Monday 20 May 2024

New images of Jupiter's moon Amalthea.

NASA has released a pair of images of Jupiter's moon Amalthea, taken by the Juno Spacecraft during a close flyby on 7 March 2024. At the time of the flyby the spacecraft was only 265 000 km from the Jovian moon (about 69% of the distance between the Earth and its Moon), though Amalthea still appears as a tiny speck, since it is only about 84 km in diameter.

Images of the Jovian moon Amalthea taken by the Juno Spacecraft on 7 March 2024. NASA/JPL/Caltech/Southwest Research Institute/Main Space Science Systems/Gerald Eichstädt.

Amalthea was discovered on 9 September 1892 by American astronomer Edward Emerson Barnard, then working at the Lick Observatory on Mount Hamilton in California. Other than the four moons discovered by Galileo Galilei in 1610, Amalthea is the only Jovian moon to have been discovered by direct observation. The remaining 90 know moons of Jupiter have been discovered either by photographic surveys or spacecraft flybys.

Amalthea is irregularly shaped, being roughly 250 km long, 146 km wide, and 128 km deep, and tidally locked to Jupiter, so that it always has the same side facing towards the planet and the same end forward, with its long axis aligned with its orbit.

Images of Amalthea captured by the Galileo Spacecraft; (left) from a distance of 446 000 km on 12 August 1999, (right) from a distance of 374 000 km on 26 November 1999. NASA/JPL/Wikimedia Commons.

Amalthea orbits Jupiter at a distance of 181 000 km, making it the third closest known moon to the planet; since the Roche Limit of Jupiter (distance below which a satellite will be torn apart by tidal forces) is about 80 000 km, it is unlikely that there are many undiscovered moons closer to the planet than Amalthea.
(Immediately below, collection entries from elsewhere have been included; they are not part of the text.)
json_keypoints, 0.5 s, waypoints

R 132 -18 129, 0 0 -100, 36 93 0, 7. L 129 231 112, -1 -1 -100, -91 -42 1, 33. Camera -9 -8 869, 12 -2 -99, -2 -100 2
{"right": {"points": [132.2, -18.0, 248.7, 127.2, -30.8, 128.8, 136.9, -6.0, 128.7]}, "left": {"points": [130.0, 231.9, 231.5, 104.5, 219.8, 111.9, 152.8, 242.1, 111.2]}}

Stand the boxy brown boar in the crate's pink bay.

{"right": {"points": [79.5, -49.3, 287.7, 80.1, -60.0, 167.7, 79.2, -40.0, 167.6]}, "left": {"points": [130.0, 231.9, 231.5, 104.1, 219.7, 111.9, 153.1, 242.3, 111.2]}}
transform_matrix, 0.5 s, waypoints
The current orbit of the moon is extremely circular and has a very low inclination, but it has been calculated that it goes through periodic episodes of resonance with Io, the innermost of the Galilean Moons, during which its orbit becomes more eccentric and tilted.

The surface of Amalthea is extremely red, and brighter than the other inner satellites of Jupiter, with a leading hemisphere 1.3 times as bright as the trailing hemisphere. This has been theorized to be because of an accumulation of sulphur ejected from Io onto the surface of Amalthea, although without visiting the moon it is unlikely that this can ever be established.  
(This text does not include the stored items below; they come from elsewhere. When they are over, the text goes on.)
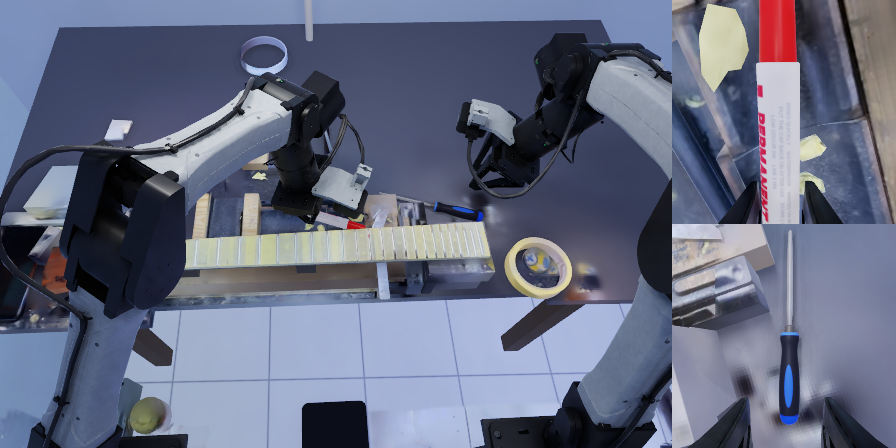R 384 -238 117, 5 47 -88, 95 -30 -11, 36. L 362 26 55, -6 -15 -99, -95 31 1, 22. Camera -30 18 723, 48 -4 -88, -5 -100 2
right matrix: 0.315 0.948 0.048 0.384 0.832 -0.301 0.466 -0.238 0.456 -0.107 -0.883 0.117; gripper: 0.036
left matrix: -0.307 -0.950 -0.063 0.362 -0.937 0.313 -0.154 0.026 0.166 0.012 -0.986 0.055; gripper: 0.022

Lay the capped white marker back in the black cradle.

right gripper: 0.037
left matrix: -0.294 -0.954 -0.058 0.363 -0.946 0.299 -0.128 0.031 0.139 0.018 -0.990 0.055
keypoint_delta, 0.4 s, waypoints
Amalthea as imaged by the Voyager 1 Spacecraft on 5 March 1979. Calvin Hamilton/NASA/Wikimedia Commons.

A number of large craters have been observed on the surface of Amalthea. The largest of these has been named Pan, and is 100 km wide and at least 8 km deep. Another crater, Gaea, is only about 80 km wide, but thought to be at least twice as deep as Pan.
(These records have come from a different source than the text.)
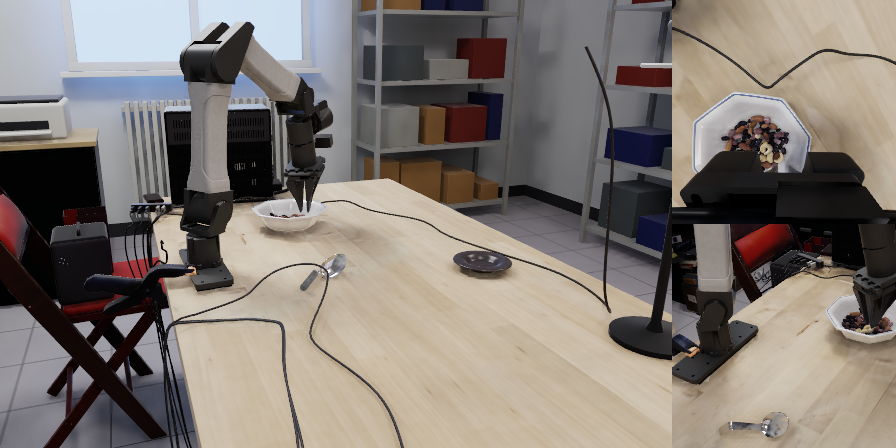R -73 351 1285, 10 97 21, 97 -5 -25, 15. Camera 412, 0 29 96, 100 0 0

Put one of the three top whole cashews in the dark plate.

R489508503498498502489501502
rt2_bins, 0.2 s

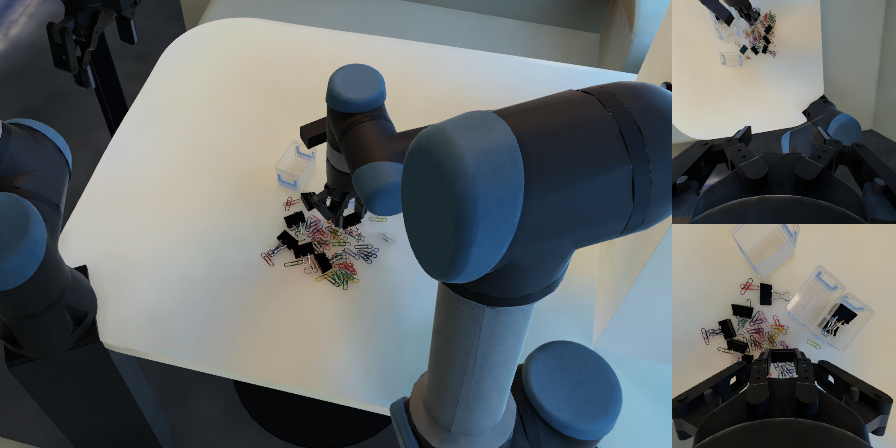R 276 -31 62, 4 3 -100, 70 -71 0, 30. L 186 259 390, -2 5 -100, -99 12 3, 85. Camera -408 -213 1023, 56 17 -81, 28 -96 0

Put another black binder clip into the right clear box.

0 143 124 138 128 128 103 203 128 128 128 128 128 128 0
Largely inside the orbit of Amalthea lies the Amalthea Gossamer Ring, a faint dust ring which extends from about 129 000 km above Jupiter to about 182 000 km, which reaches its maximum thickness, about 2300, close to the orbit of Amalthea. The Galileo Spacecraft passed through this ring in 2002-2003, finding that it is made of particles between 0.2 μm and 5.0 μm in diameter, with some larger bodies close to the moon. It is thought that the ring is made up of material ejected from the surface of Amalthea, and that the larger objects may represent debris from a collision.